Repository files navigation

Cardinal

ci C++17 Go 1.22 license MIT

A horizontally-shardable time-series database built as two cleanly separated systems that speak a framed binary protocol over a Unix socket:

  • carde — a C++17 storage engine: Gorilla compression, a CRC-checked write-ahead log with crash recovery, in-memory head blocks that seal into immutable compressed chunks, and range queries with server-side aggregation.
  • cardinal — a Go control plane: an HTTP/JSON ingest+query API, the binary-protocol engine client, a consistent-hash router, backpressure / load-shedding, a cardinality guard, and Prometheus self-metrics.
flowchart LR
  client["clients / cardctl"]

  subgraph coordinator["cardinal — Go control plane"]
    api["API: admission, backpressure, cardinality"]
    router["consistent-hash router (RF / W / R)"]
    ec["engine client (UDS)"]
    shm["shm ring producer"]
    api --> router
    router --> ec
    router --> shm
  end

  subgraph nodes["carde — C++ engine nodes"]
    eng0["carded #0: Gorilla + WAL + chunks"]
    eng1["carded #1"]
    eng2["carded #2"]
  end

  client -->|HTTP JSON| api
  ec -->|"framed binary / UDS (query + remote ingest)"| eng0
  shm -->|"lock-free SPSC shared memory (local ingest)"| eng0
  ec -->|UDS| eng1
  ec -->|UDS| eng2
Loading

The language split is deliberate and load-bearing: C++ owns the bytes-and-cache-lines hot path (compression, memory layout, the lock-free ring); Go owns the I/O-bound, concurrency-heavy, operationally-complex control plane. See docs/design.md for the full rationale and docs/protocol.md for the wire format.

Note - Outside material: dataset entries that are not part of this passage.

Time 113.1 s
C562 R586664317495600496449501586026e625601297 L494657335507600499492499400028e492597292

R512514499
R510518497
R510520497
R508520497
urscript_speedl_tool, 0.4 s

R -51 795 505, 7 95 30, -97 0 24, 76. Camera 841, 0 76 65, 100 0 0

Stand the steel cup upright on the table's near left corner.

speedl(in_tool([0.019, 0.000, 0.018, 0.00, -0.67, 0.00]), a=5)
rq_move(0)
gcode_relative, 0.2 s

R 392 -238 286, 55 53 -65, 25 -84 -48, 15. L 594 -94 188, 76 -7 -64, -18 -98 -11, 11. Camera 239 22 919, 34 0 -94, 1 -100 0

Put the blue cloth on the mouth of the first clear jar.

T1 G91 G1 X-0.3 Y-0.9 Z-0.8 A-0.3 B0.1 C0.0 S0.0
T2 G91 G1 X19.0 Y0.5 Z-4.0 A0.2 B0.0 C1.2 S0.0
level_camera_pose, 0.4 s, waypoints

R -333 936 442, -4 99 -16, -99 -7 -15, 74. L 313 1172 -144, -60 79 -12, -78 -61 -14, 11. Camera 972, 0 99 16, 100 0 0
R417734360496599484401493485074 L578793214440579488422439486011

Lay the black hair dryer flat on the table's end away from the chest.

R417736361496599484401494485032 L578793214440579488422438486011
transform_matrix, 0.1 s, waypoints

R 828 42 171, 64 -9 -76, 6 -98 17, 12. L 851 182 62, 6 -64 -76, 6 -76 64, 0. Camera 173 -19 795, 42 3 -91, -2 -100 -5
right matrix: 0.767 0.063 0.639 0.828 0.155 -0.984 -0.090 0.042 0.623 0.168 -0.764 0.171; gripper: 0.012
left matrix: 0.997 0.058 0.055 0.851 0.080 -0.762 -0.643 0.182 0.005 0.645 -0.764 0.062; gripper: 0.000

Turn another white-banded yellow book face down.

Why two processes instead of cgo?

Running the engine as its own daemon (rather than linking it into Go via cgo) buys crash isolation (an engine fault can't take down the API, and the WAL makes restarts safe), independent profiling/tuning of each runtime, and a clean seam to later swap the transport for a shared-memory ring buffer without touching the control-plane logic.

Status

A replicated, sharded, multi-node store with a complete tested vertical slice end to end: ingest → routing/replication → binary protocol → compression

  • WAL → query → aggregation, with quorum writes, tunable read consistency, a lock-free shared-memory ingest fast path (~1.9× a batched socket), and AVX2-vectorized aggregation with a scalar fallback (5–11× on cache-resident reductions). The roadmap's remaining items (OTel traces across the boundary, compaction/rollups) are documented as next.

Quickstart

Local (no Docker)

# 1. build + test the engine (C++)
make test-engine          # cmake build + ctest
make engine-asan          # also builds/runs under ASan+UBSan

# 2. test the control plane (Go)
make test-go              # go test -race ./...

# 3. run the stack
make run-engine &         # carded on /tmp/carde.sock, WAL at /tmp/carde.wal
make run-control &        # cardinal on :8080

# 4. write and query
curl -XPOST localhost:8080/api/v1/write -d '{"series":[
  {"metric":"cpu","labels":{"host":"a"},"samples":[
    {"ts":1000,"value":10},{"ts":2000,"value":20},{"ts":3000,"value":30}]}]}'

curl -XPOST localhost:8080/api/v1/query -d '{
  "metric":"cpu","labels":{"host":"a"},"start":0,"end":9999,"agg":"avg"}'
# => {"agg":"avg","scalar":20,"series_id":...}

Docker

docker compose up --build                          # single node
docker compose -f docker-compose.cluster.yml up --build   # 3-node cluster, RF=2

Clustering (replication, sharding, quorum)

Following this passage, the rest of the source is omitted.